With the subkeys on the Yubikey, and provided gpg2 --card-status reports your card as detected, if you have the gpg-agent running with SSH support enabled you should be able to just run:

ssh-add -l

And have it list your card serial number. You can then use ssh-add -L to get the public key to use to add to authorized_keys files to use your authentication GPG subkey as a SSH key. If it doesn't work, make sure the gpg-agent is running and that ssh-add uses the right socket, and make sure pcscd isn't interfering (it seemed to get stuck in a weird state, and not shutting down automatically as it should after dealing with a request).

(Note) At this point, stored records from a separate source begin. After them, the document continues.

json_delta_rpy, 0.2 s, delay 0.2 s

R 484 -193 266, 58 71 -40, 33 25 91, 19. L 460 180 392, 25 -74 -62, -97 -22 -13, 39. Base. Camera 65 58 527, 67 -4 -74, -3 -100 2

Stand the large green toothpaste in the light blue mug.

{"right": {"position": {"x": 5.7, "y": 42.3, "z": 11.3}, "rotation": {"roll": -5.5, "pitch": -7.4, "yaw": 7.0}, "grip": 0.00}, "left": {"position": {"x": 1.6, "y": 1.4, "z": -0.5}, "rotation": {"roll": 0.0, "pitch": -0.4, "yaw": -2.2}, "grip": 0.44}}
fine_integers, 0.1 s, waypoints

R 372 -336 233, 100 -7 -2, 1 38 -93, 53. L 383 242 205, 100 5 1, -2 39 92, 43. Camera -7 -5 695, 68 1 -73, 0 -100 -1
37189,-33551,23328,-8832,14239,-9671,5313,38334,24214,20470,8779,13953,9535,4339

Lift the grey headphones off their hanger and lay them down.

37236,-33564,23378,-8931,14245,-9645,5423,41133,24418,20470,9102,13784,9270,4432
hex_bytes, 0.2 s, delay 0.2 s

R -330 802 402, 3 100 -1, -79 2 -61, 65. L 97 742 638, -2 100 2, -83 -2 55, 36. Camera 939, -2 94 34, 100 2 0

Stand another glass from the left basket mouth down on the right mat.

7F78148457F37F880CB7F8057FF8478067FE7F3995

Whenever you try to use one of the subkeys (or the master key), rather than being asked for the passphrase for the key (which you should have set as a very difficult, absolutely unguessable string that you and only you could remember and think of), you will be asked to enter the User PIN set for the smartcard.

You've achieved proper two-factor authentication.

Note of ECC on the Yubikey: according to the marketing documentation, the Yubikey knows about ECC p256 and ECC p384. Unfortunately, it looks like safecurves.cr.yp.to considers these unsafe, since they do not meet all the SafeCurves requirements. I'm not especially versed in cryptography, but this means I'll read up more on the subject, and stay away from the ECC implementation on the Yubikey 4 for now. However, it doesn't seem, at first glace, that this ECC implementation is meant for GPG at all. The Yubikey also has PIV magic which would allow it to be used as a pure SSH smartcard (rather than using a GPG authentication subkey for SSH), with a private certificate being generated by the card. These certificates could be created using RSA or ECC. I tried to play a bit with it (using RSA), following the SSH with PIV and PKCS11 document on developers.yubico.com; but I didn't manage to make it work. It looks like the GPG functions might interfere with PIV in some way or I could just not handle the ssh-agent the right way. I'm happy to be shown how to use this correctly.